33. We do not agree. Mr Jones pointed out that the state or nature of a share is the rights attaching to a share and we would add that there may also be obligations. We hold that a share is an intangible asset rather than a real object and that conceptually it consists of the rights and obligations that attach to it and derives its value from those rights. Mr Jones argued that the rights and obligations of Mr Blackwell as a shareholder were the same both before and after he entered into the agreement with Taylor and Francis. As a shareholder he could have voted for the resolution and if he had been liable to Taylor and Francis for doing so that would have been a breach of a personal obligation owed by him to them and that was not part of the state or nature of the shares themselves.
34. Looking at the situation in that way is unrealistic in the sense of what might happen in the real world. We have already pointed out that, even if Mr Jones is right that Taylor and Francis could not have obtained an injunction to stop Mr Blackwell voting for a resolution in breach of his agreement, the threat of litigation or an attempt to obtain an injunction could well have had a detrimental effect on the takeover process and could easily have at least delayed it. It is easy to see that the price could have been affected or even that the deal could have fallen through altogether.
35. Mr Jones may well be right that the “nature” of the shares was not affected by the Taylor and Francis agreement with Mr Blackwell but their “state” was affected.

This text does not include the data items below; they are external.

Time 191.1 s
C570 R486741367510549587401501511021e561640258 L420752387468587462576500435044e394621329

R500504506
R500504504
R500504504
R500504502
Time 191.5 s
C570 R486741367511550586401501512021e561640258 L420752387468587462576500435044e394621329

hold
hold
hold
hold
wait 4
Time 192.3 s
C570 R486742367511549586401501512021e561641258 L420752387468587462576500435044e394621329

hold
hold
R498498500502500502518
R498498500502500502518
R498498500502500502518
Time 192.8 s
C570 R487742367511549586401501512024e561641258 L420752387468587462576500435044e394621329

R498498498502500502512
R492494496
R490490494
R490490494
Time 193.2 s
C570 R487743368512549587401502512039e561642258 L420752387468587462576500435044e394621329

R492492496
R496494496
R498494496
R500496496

We repeat our analogy of the un-roadworthy motor car. The car would not cease to be a car just because it would be un-drivable but its state would be changed once the repairs were done and it became driveable. So with the shares, their state changed when Mr Blackwell became free to vote as he wished without risk of litigation by means of payment of the £17.7m.
36. The first question, whether the payment can be said to have been expenditure incurred “on” the shares, is really bound up with the other two questions. We hold that “on” in that context, being a normal word without any special definition attached to it, should be given a normal meaning. In the context of the legislation and given what we have said about the approach to interpretation of the statute we hold that the expenditure was “on” the shares in the sense that it was incurred in respect of those shares.

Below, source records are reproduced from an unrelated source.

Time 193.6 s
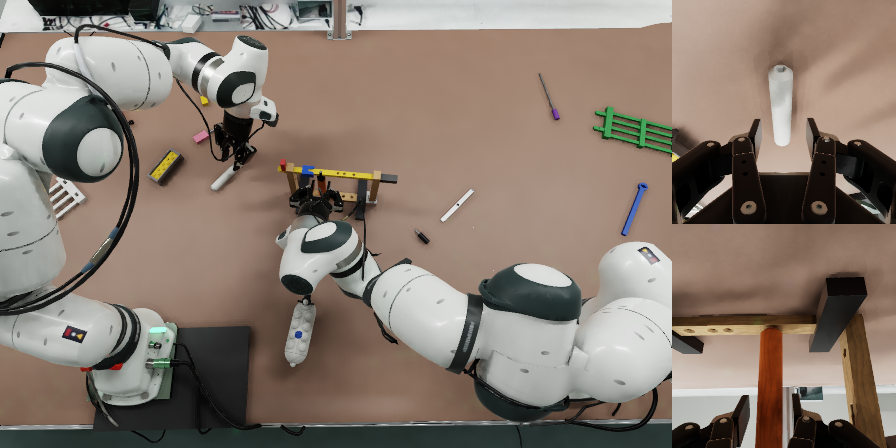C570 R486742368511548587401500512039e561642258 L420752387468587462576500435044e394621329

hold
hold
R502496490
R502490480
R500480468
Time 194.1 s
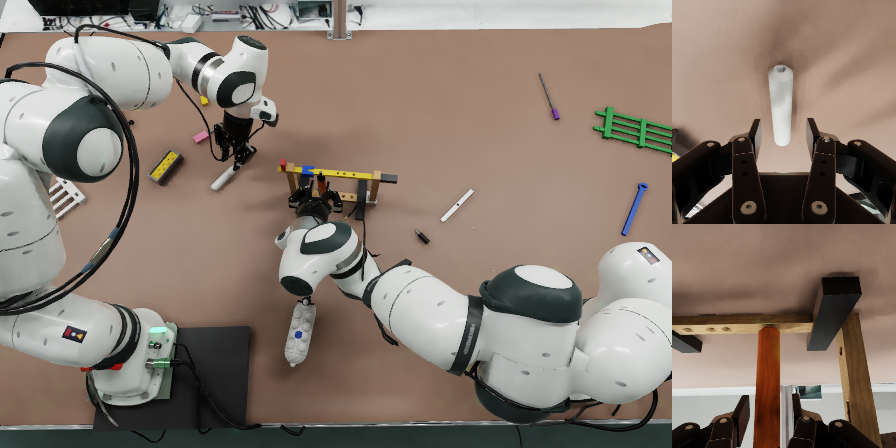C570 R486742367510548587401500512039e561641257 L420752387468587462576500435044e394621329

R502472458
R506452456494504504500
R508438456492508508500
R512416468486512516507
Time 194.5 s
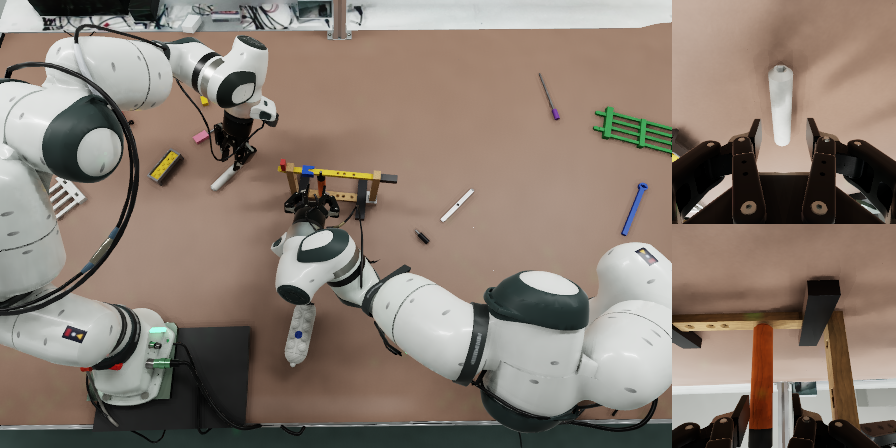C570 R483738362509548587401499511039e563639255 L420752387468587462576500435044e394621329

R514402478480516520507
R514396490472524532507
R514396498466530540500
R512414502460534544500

37. We hold that the expenditure was on the shares, that it was for the purpose of enhancing their value and that it was reflected in the state or nature of the shares, the last point being that it is more accurate to say it was their state than their nature.

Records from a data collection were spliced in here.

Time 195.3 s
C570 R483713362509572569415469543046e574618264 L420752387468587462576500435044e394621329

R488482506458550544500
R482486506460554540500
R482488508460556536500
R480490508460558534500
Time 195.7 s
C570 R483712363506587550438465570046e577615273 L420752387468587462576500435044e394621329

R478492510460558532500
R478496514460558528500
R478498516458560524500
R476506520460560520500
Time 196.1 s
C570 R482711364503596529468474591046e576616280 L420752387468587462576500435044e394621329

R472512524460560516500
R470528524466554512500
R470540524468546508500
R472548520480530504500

38. Accordingly Mr Blackwell’s appeal is allowed to the extent that we hold he was entitled to deduct £17.5m from his gain (not the £25m originally claimed).
39. This document contains full findings of fact and reasons for the decision. Any party dissatisfied with this decision has a right to apply for permission to appeal against it pursuant to Rule 39 of the Tribunal Procedure (First-tier Tribunal) (Tax Chamber) Rules 2009. The application must be received by this Tribunal not later than 56 days after this decision is sent to that party. The parties are referred to “Guidance to accompany a Decision from the First-tier Tribunal (Tax Chamber)” which accompanies and forms part of this decision notice.